For now, ignore the rSFX and FXData parameters, as these refer to special effects that we will discuss in the next chapter. If you follow the play3DSoundBuffer call through the  DSound3DLayer.cpp code to the DirectSound SDK. You will notice that there is very little to it, since almost all of the work has already been done.

 HRESULT CSound::Play3DBuffer(int iB, DWORD dwPriority, DWORD dwFlags )  {      HRESULT hr;      BOOL    bRestored;      if( m_apDSBuffer == NULL )          return CO_E_NOTINITIALIZED;      LPDIRECTSOUNDBUFFER pDSB = m_apDSBuffer[ iB ];      if( pDSB == NULL )          return DXTRACE_ERR( TEXT("Play3DBuffer"), E_FAIL );      // Restore the buffer if it was lost.      if( FAILED( hr = RestoreBuffer( pDSB, &bRestored ) ) )          return DXTRACE_ERR( TEXT("RestoreBuffer"), hr );      if( bRestored )      {          // The buffer was restored, so we need to fill it with new data.          if( FAILED( hr = FillBufferWithSound( pDSB, FALSE ) ) )              return DXTRACE_ERR( TEXT("FillBufferWithSound"), hr );          // Make DirectSound do pre-processing on sound effects.          Reset();      }      hr = pDSB -> Play( 0, dwPriority, dwFlags );      return hr;  } 

Most of the code in the Play3DBuffer method is concerned with recovering the buffer should some other application have taken it. Otherwise, it comes down to the Play call. The first of the two parameters is always 0 (it is one of those reserved parameters), and the second parameter should also always be 0, unless the sound buffer was created using the DSBCAPS_LOCDEFER flag (which we did not do in this case). The third parameter can either be 0 or DSBPLAY_LOOPING .

Now go back out to the OnTimer function in the  RumpusSFX.cpp source file, and examine the code that runs when a sound is playing. The first lines check to see if a timed stop has been set for the sound, and if so, the stopSoundBuffer method is called. This method, and the testSoundBufferStopped method, are identical to those used in the Cacophony tool and were described in Chapter 2.

The next chunk of code in the OnTimer function more or less repeats the previous section, but applies to sounds that are triggered at the given random frequency. Nearly at the end of the code example are the following lines of code.

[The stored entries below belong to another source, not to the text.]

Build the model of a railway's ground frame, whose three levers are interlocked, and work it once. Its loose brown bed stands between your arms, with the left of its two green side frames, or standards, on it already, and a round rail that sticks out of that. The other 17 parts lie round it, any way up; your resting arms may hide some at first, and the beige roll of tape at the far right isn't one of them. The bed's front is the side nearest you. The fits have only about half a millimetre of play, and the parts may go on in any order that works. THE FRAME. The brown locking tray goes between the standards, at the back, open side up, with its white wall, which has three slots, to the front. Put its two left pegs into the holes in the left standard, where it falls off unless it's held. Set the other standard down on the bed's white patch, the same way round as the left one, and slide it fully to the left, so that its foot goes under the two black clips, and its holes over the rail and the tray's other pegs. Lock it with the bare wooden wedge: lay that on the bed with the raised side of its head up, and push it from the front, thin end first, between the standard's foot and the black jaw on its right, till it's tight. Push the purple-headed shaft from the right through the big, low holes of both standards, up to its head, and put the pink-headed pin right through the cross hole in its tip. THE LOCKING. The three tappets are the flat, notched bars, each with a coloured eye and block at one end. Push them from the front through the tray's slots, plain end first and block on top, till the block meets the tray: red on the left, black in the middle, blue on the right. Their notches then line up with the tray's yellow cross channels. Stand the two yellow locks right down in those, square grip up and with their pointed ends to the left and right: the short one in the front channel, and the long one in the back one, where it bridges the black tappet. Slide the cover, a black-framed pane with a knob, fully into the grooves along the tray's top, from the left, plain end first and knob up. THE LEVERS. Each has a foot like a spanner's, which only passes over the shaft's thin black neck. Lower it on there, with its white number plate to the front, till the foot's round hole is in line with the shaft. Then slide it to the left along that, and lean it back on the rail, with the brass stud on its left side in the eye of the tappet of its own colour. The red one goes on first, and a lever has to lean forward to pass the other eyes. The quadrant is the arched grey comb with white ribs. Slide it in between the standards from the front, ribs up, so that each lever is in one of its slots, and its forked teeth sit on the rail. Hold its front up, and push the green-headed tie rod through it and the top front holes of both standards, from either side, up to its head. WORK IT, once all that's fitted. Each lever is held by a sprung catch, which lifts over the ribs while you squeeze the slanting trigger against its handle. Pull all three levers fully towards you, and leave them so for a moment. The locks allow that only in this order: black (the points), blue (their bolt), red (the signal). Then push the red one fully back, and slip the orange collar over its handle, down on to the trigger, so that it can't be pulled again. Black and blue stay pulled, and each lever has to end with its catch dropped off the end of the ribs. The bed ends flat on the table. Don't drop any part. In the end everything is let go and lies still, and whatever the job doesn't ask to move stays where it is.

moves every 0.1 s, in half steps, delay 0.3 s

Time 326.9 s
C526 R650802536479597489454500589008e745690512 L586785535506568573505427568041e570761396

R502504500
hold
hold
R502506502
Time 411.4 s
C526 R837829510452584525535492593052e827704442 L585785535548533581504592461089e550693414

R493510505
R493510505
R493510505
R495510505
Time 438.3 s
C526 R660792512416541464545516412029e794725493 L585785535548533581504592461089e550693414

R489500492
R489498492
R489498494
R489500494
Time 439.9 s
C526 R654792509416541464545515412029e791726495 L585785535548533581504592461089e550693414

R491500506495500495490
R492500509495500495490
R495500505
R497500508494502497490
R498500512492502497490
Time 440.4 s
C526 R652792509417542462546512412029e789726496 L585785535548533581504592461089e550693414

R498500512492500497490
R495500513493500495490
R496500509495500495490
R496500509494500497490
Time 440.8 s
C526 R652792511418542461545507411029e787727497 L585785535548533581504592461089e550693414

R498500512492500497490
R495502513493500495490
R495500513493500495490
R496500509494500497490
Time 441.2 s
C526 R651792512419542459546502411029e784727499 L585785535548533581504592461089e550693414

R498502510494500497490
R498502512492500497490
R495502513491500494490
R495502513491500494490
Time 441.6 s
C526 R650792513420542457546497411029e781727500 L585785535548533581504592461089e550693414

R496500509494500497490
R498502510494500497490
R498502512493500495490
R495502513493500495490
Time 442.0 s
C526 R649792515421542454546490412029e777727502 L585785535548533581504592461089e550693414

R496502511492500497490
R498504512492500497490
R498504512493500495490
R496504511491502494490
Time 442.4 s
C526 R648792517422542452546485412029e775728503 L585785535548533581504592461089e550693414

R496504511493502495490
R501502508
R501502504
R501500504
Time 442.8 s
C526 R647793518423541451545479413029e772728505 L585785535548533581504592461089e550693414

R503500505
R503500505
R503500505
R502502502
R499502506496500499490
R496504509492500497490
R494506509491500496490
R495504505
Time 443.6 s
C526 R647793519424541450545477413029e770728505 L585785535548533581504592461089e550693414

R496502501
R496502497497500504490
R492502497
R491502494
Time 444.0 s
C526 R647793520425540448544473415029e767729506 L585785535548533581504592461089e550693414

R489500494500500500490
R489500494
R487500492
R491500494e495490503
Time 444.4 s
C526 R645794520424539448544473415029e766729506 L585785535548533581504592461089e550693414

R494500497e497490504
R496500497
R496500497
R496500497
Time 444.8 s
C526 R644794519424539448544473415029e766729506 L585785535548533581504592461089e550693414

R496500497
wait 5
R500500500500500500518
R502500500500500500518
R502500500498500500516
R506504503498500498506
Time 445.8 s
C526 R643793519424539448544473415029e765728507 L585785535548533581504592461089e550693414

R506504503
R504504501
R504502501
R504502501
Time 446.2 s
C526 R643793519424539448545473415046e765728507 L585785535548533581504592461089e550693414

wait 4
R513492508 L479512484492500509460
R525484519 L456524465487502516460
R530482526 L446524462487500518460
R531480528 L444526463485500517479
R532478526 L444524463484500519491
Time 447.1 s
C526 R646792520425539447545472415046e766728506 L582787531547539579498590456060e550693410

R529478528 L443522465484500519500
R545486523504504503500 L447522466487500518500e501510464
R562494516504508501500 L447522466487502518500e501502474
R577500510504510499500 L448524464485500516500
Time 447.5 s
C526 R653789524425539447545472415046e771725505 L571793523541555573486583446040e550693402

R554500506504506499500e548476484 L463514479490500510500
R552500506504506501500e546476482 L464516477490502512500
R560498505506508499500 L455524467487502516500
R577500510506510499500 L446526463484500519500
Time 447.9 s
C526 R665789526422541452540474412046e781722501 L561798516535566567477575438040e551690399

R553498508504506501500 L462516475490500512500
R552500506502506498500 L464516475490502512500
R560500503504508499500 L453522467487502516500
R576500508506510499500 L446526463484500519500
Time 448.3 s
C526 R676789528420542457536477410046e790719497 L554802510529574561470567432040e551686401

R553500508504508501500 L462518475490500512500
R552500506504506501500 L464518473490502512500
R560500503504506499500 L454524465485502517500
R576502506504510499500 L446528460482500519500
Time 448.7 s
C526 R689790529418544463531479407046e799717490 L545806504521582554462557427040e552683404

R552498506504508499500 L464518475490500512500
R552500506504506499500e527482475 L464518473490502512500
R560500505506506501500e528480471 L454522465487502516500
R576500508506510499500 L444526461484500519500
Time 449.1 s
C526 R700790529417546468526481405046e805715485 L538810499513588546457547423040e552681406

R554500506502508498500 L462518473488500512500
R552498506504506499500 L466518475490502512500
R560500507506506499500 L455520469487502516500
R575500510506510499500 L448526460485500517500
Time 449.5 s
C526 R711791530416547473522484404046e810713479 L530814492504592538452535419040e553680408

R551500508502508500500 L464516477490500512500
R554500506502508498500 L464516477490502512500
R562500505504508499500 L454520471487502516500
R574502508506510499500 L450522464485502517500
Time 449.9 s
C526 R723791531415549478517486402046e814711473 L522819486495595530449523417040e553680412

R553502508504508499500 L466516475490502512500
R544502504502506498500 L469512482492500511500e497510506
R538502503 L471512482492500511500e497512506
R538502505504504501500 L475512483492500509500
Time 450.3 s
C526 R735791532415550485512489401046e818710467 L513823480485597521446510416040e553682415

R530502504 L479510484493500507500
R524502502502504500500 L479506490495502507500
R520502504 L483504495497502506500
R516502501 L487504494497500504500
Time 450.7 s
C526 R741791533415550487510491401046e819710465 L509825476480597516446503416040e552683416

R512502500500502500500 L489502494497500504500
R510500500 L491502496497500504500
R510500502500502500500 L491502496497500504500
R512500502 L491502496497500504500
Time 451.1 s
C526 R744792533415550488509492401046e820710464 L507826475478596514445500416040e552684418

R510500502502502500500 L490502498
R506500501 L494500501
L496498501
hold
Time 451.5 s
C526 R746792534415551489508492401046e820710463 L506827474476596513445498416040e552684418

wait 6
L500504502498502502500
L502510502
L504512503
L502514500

 if (soundEffect[i].getOneSetting(ambient_sound) == 0)  {      bool movedSound = soundEffect[i].updatePosition();      newSoundTrackPoint( (int) soundEffect[i].getPositionX(),                          (int)soundEffect[i].getPositionZ(),i,movedSound);      if (movedSound)          Set3DSoundProperties( soundEffect[i].getSoundIndex(),                                soundEffect[i].getBufferIndex(),                                 soundEffect[i].getPositionVector(),                                soundEffect[i].getVelocityVector(),                                soundEffect[i].getConeVector(),                                false );  } 

This is very similar to the code shown earlier in this chapter for the OnTimer function that tests to see if the listener is moving, but in this case, the code refers to the sounds rather than to the listener. First, the sound position is updated and grid points are set, and then if the sound has moved, a shortened call to Set3DSoundProperties is made to pass the new position into the DirectSound SDK.

At the end of the OnTimer function, there is a call to commitAllSettings , which was discussed earlier, and then finally, a call to drawSoundTracks to actually render the pixels stored as sound tracker points.

The final functions of the  RumpusSFX.cpp file do not need much explanation. ShowRFXFileDialog calls up the Open File dialog box, but with the extension .rfx to help locate Rumpus files. The ReadRumpusFile and WriteRumpusFile functions are self-explanatory, and then the main dialog box callback pulls everything together.